Inferring tradability is hard. Since surveys of domestic transactions like the Commodity Flow Survey don’t gather data on the services sector, measures like “average shipment distance by industry” (Table 5a of the 2012 CFS) are only available for manufacturing, mining, and agricultural industries. Antoine Gervais and Brad Jensen have also pursued the idea of using industries’ geography concentration to reveal their tradability, allowing them to compare the level of trade costs in manufacturing and services. One shortcoming of this strategy is that the geographic concentration of economic activity likely reflects both sectoral variation in tradability and sectoral variation in the strength of agglomeration forces. That may be one reason that Mian and Sufi discretize the concentration measure, categorizing “the top and bottom quartile of industries by geographical concentration as tradable and non-tradable, respectively.”

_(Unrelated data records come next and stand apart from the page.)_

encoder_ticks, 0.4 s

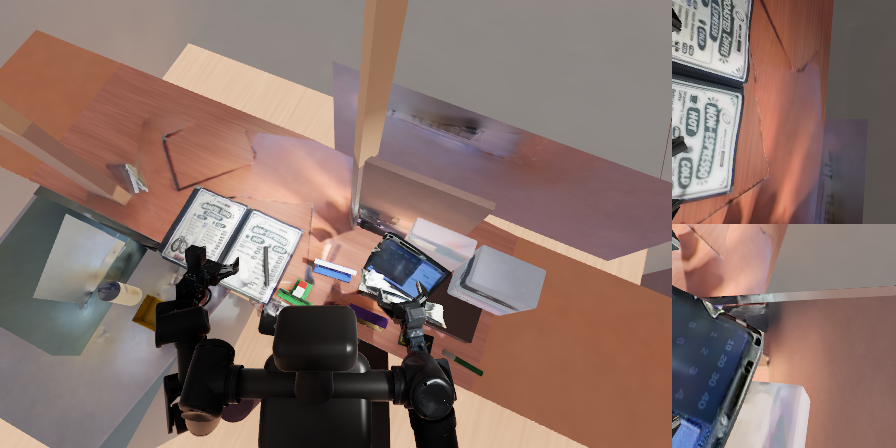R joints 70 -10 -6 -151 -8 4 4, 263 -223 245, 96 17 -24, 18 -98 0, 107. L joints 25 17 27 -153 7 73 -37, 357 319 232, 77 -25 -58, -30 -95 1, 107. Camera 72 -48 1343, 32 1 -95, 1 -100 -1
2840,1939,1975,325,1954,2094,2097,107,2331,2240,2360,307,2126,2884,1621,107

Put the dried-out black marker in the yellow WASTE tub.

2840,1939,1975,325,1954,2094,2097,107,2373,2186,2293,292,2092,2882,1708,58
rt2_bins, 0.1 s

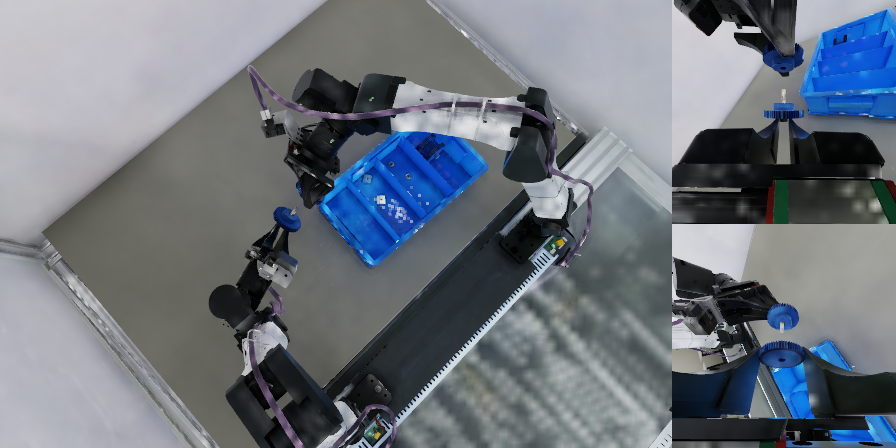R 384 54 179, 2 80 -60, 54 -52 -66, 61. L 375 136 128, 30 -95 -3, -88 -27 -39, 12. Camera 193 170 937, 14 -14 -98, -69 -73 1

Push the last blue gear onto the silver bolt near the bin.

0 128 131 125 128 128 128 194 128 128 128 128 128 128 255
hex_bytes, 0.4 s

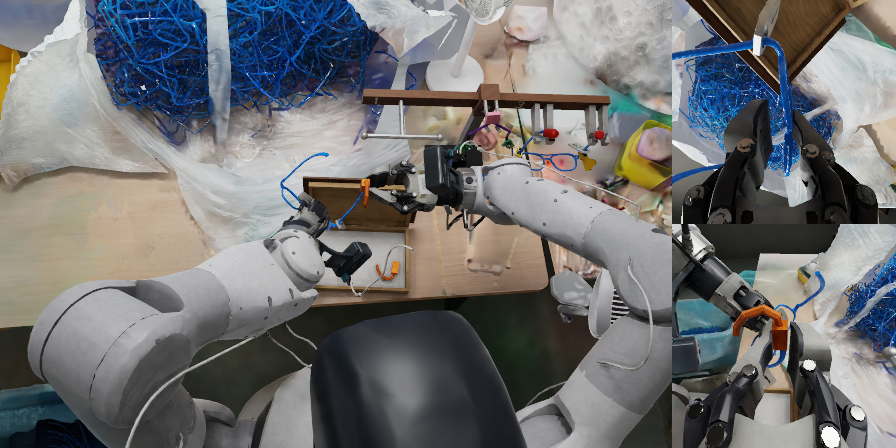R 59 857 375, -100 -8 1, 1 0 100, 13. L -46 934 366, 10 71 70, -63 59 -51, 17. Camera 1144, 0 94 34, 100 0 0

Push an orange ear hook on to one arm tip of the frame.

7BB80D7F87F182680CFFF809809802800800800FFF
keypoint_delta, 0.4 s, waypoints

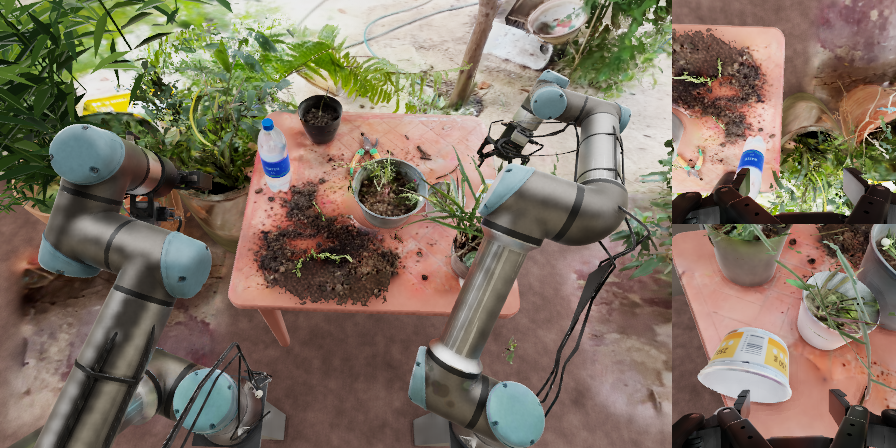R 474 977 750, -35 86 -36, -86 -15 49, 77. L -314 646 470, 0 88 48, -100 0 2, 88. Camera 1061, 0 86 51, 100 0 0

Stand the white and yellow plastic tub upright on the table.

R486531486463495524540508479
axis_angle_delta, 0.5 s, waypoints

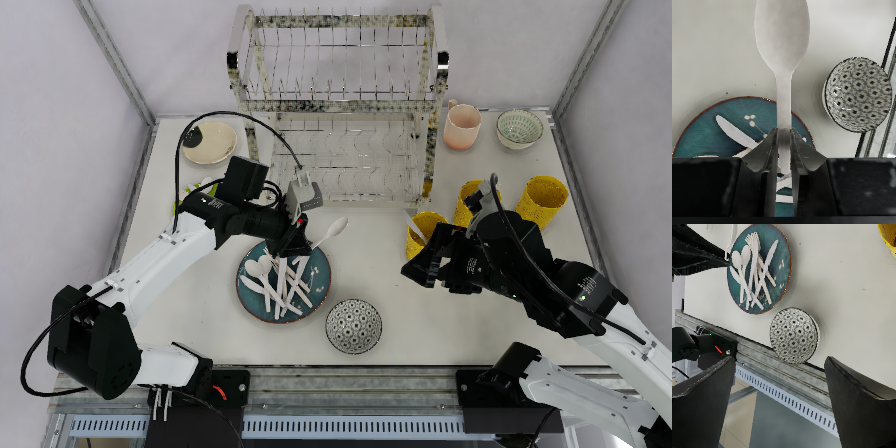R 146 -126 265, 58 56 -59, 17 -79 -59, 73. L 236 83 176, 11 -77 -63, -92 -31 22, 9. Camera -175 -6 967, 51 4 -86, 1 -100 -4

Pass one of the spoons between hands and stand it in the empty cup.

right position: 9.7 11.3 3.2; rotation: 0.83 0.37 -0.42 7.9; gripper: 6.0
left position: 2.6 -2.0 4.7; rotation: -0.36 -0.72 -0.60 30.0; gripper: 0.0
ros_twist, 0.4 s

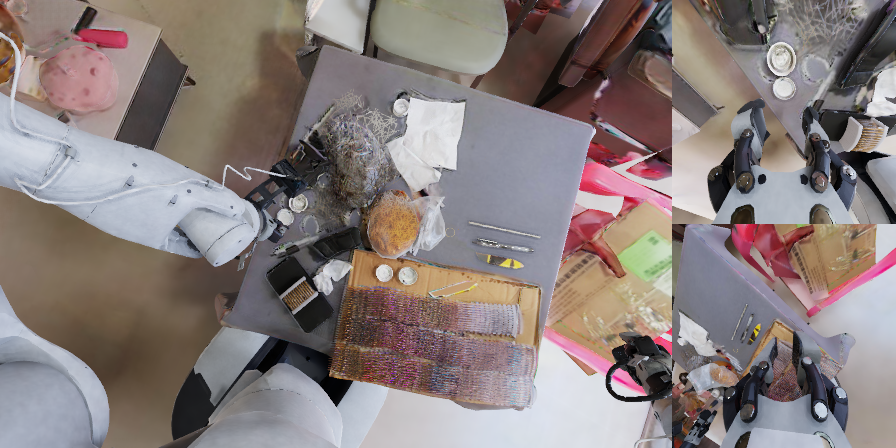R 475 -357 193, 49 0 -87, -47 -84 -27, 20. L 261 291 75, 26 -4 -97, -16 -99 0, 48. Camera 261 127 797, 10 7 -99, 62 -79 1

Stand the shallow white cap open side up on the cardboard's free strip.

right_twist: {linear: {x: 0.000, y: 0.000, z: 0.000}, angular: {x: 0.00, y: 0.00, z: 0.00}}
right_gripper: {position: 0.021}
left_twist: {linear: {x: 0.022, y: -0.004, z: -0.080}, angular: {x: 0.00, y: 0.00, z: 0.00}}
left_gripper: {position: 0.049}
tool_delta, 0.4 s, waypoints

We might also want to speak to the tradability of various occupations. Ariel Burstein, Gordon Hanson, Lin Tian, and Jonathan Vogel’s recent paper on the labor-market consequences of immigration varying with occupations’ tradability is a nice example. They use “the Blinder and Krueger (2013) measure of `offshorability’, which is based on professional coders’ assessments of the ease with which each occupation could be offshored” (p.20). When they look at industries (Appendix G), they use an approach similar to that of Mian and Sufi.

Are there other measure of tradability in the literature?

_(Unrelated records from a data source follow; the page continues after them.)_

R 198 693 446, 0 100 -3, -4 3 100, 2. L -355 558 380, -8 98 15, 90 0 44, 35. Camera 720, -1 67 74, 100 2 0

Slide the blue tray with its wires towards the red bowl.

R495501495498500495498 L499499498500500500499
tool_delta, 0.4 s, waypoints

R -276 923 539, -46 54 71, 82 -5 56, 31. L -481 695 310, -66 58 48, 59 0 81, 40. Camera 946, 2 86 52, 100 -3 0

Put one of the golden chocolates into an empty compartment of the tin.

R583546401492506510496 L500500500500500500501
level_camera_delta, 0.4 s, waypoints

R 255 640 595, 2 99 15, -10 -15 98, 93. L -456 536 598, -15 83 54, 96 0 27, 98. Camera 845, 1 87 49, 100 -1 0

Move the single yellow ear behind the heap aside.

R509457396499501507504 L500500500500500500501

David Atkin and Dave Donaldson are presenting this paper tomorrow afternoon at the NBER summer institute:

This paper uses a newly collected dataset on the prices of narrowly defined goods  across many dispersed locations within multiple developing countries to address the  question, How large are the costs that separate households in developing countries from the  global economy? Guided by a flexible model of oligopolistic intermediation with variable mark-ups, our analysis proceeds in four steps. first, we measure total intranational trade costs (ie marginal costs of trading plus mark-ups on trading) using price gaps over space within countries—but we do so only among pairs of locations that  are actually trading a good by drawing on unique data on the location of production  of each good. Second, we estimate, separately by location and commodity, the passthrough rate between the price at the location of production and the prices paid by inland consumers of the good. Our estimates imply that incomplete pass-through—and therefore, intermediaries’ market power—is a commonplace, and that pass-through is especially low in remote locations. Third, we argue that our estimates of total trade costs (Step 1) and pass-through rates (Step 2) are sufficient to infer the primitive effect  of distance on the marginal costs of trading; after correcting for the fact that mark-ups  vary systematically across space we find that marginal costs are affected by distance  more strongly than typically estimated. finally, we show that, in our model, the estimated pass-through rate (Step 2) is a sufficient statistic to identify the shares of social  surplus (ie the gains from trade) accruing to inland consumers, oligopolistic intermediaries, and deadweight loss; applying this result we find that intermediaries in  remote locations capture a considerable share of the surplus created by intranational  trade.

You can listen to a podcast of Donaldson presenting a much earlier version of this work from the International Growth Centre. He does a really nice job of summarizing the issues involved in inferring trade costs from price data.